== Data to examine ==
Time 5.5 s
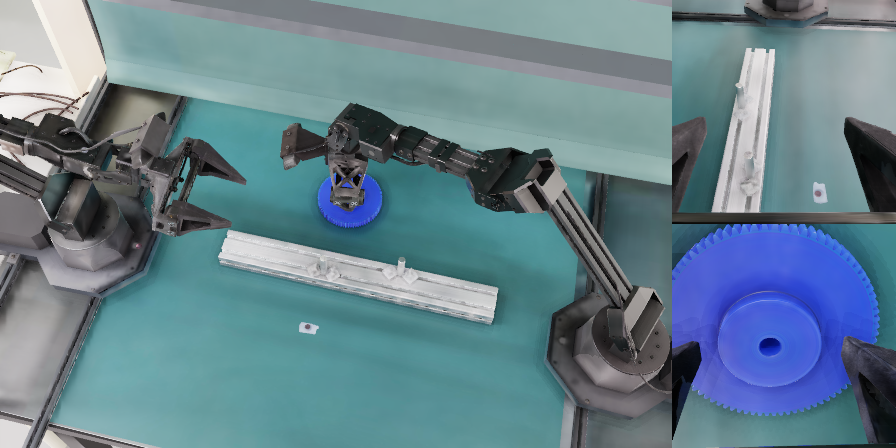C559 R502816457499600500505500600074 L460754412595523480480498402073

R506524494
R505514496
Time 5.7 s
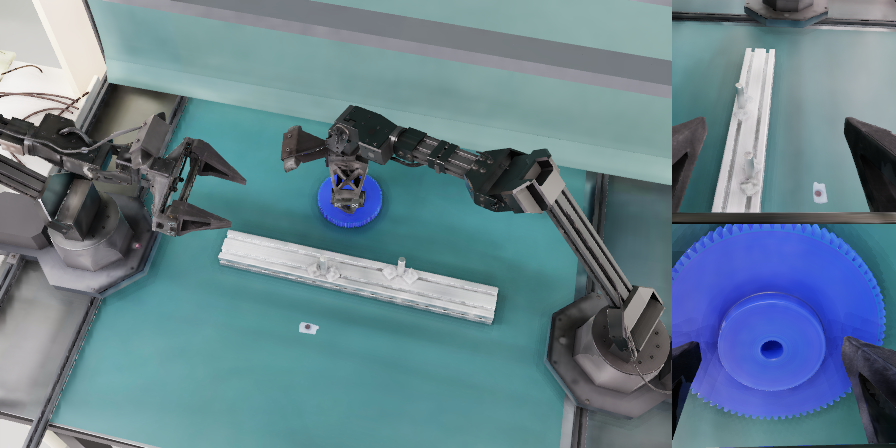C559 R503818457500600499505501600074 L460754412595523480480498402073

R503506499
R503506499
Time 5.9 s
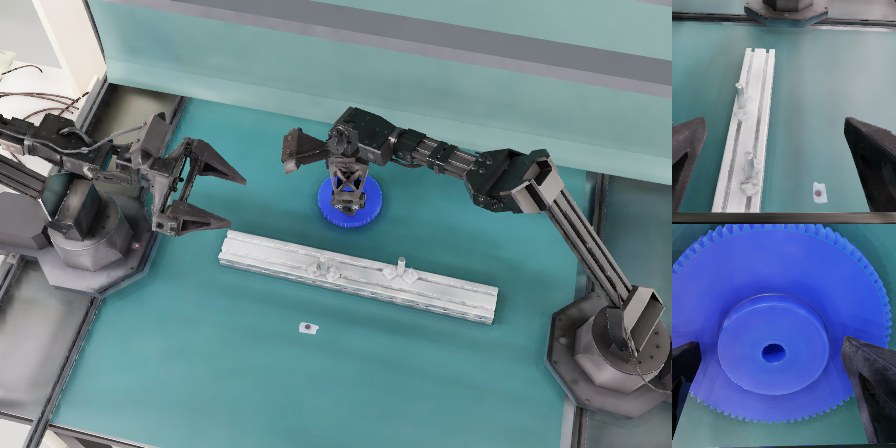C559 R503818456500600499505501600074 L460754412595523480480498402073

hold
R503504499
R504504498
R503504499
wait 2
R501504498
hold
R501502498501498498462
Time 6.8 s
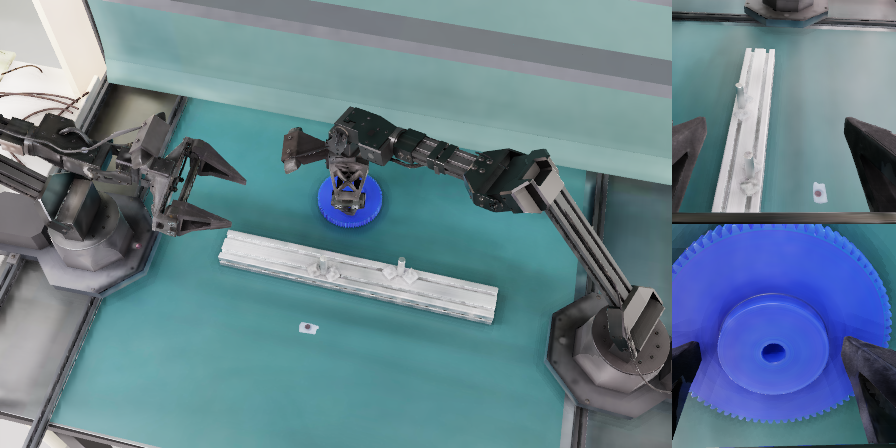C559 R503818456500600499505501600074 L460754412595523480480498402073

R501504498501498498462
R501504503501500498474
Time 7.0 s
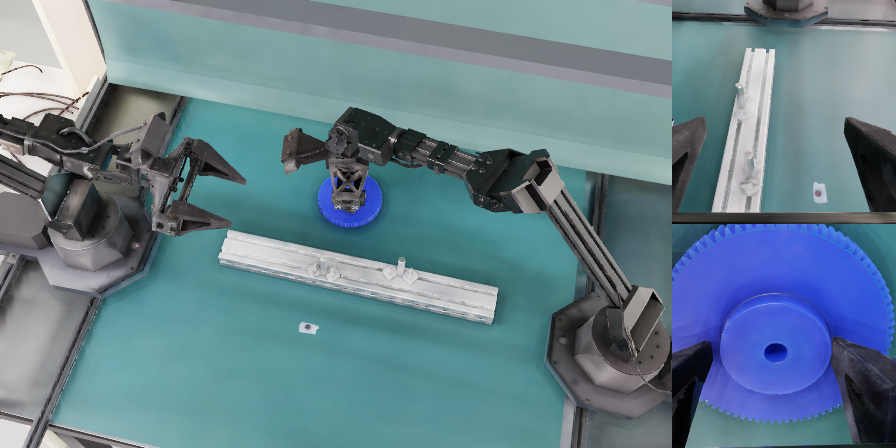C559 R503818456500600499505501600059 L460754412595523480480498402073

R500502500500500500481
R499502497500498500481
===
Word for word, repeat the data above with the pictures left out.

Time 5.5 s
C559 R502816457499600500505500600074 L460754412595523480480498402073

R506524494
R505514496
Time 5.7 s
C559 R503818457500600499505501600074 L460754412595523480480498402073

R503506499
R503506499
Time 5.9 s
C559 R503818456500600499505501600074 L460754412595523480480498402073

hold
R503504499
R504504498
R503504499
wait 2
R501504498
hold
R501502498501498498462
Time 6.8 s
C559 R503818456500600499505501600074 L460754412595523480480498402073

R501504498501498498462
R501504503501500498474
Time 7.0 s
C559 R503818456500600499505501600059 L460754412595523480480498402073

R500502500500500500481
R499502497500498500481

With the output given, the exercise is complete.